The proceedings offered a rare peek into the reality of how a massive criminal enterprise is run on a daily basis. In 2008, Guzman commissioned an encrypted communication network used among members of his inner circle to evade authorities, according to witness testimony. The technology led to his downfall when the Colombian I.T. specialist who built the network for him betrayed him and gave U.S. authorities key access to the entire system. Prosecutors used the intercepted messages from the system as evidence of Guzman’s drug trafficking activities.
The trial, prosecutors said, also revealed all the innovative ideas Guzmán initiated to secretly ship significant amounts of narcotics into the U.S. almost undetected. He used planes, trains, cars, and submarines—and even smuggled hundreds of millions of dollars worth of cocaine across the U.S.-Mexico border by hiding the drugs in jalapeño pepper cans. “It was his skill to come up with new ways to send drugs that kept him at the top of the cartel,” Goldbarg told the jury.
Guzman is perhaps most famous for breaking out of two Mexican prisons.
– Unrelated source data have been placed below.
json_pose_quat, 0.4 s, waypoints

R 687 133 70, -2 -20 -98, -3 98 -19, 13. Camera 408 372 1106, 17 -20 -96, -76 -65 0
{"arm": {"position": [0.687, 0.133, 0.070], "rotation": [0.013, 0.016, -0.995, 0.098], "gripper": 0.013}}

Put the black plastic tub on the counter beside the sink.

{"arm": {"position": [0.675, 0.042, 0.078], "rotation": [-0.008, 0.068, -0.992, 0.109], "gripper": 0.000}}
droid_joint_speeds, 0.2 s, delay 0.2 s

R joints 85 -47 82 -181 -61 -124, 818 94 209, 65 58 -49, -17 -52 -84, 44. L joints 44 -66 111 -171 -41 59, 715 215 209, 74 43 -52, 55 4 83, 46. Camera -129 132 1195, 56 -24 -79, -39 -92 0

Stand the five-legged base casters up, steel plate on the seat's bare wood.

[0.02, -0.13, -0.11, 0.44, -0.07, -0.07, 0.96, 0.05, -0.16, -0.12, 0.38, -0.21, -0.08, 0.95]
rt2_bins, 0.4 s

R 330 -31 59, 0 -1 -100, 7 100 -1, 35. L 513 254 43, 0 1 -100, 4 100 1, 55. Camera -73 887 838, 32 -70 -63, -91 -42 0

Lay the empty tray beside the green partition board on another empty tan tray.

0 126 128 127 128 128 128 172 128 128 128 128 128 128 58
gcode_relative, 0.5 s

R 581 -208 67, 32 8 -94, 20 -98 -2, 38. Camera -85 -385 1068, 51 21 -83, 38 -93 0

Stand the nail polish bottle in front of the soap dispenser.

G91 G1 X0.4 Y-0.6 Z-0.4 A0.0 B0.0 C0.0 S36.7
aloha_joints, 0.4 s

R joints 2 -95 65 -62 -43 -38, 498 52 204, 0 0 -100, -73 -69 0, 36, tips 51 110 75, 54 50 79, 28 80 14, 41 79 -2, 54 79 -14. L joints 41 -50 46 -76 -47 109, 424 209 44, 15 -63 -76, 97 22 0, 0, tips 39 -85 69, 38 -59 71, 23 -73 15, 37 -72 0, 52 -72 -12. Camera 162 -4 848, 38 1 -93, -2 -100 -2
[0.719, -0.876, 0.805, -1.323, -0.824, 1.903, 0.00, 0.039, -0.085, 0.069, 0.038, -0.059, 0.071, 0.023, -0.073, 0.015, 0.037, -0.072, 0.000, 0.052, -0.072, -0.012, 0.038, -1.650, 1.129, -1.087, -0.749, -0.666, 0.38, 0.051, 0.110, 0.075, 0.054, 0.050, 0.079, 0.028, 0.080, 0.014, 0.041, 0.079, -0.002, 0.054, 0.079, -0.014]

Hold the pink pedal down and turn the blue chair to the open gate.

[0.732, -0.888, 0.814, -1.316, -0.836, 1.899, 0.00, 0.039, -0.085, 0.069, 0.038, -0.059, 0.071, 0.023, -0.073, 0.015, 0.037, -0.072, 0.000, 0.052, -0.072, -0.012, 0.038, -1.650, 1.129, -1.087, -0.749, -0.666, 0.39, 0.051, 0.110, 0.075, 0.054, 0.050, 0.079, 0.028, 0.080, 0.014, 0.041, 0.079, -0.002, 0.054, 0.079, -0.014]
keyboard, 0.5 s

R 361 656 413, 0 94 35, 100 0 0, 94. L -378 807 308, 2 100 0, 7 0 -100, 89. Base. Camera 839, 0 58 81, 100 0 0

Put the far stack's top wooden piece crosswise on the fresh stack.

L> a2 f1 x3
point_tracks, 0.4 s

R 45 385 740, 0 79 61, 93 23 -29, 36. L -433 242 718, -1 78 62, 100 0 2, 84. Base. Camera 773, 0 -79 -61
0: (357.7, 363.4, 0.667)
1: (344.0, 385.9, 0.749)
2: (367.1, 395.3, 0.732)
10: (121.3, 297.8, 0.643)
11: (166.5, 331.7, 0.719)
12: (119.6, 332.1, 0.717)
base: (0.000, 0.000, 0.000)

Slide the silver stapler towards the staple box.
In 2001, he first escaped from the Puente Grande prison by hiding in a laundry cart. He was recaptured in 2014 in Mazatlán, Mexico—only to break free from the Altiplano prison, using a sophisticated mile-long tunnel in 2015. Guzman was re-arrested the next year and extradited to stand trial in the U.S. in 2017.
Goldbarg alluded to the repeated jail breaks in her closing arguments. “Do not let him escape responsibility,” the prosecutor urged the jury. “Hold him accountable for his crimes.”
It’s unclear whether the trial will have any far-reaching implications in the fight against drugs. Researchers have long found that the demise of individual kingpins may in fact do little to impact the illegal drug trade, as other criminals will step up to take over the vacant roles, often triggering more violence.
Mexican criminal enterprises like the Sinaloa Cartel pose the greatest illegal drug threat to the U.S., according to the DEA’s latest National Drug Threat Assessment. The cartels are also believed to be responsible for record-breaking levels of violence in Mexico. In 2018, Mexican officials opened 33,341 murder investigations, a 33 percent increase over the prior year and a new high.
“The violence now associated with drug trafficking organizations in Mexico is of an entirely different scale,” analyst June Beittel wrote in a 2018 Congressional Research Service report about organized crime, which was unrelated to Guzman’s federal trial.
Since Mexican President Andrés Manuel López Obrador assumed office in December, no drug kingpins have been arrested there—a status that’s unlikely to change anytime soon. On Jan. 30—the very day prosecutors gave their closing arguments in the El Chapo trial—President Andrés Manuel López Obrador declared an end to his country’s war on drugs, saying he would no longer prioritize capturing cartel bosses, in hopes of breaking the cycle of violence. “[Arresting them] is not our main purpose,” said Obrador. “The main purpose of the government is to guarantee public safety.”
Obrador’s announcement was met with skepticism that it would lead to any real change in Mexico. But even as the most famous example of such an arrest played out in Brooklyn, the trial of El Chapo—full of revelations as it was—offered little by way of another path forward.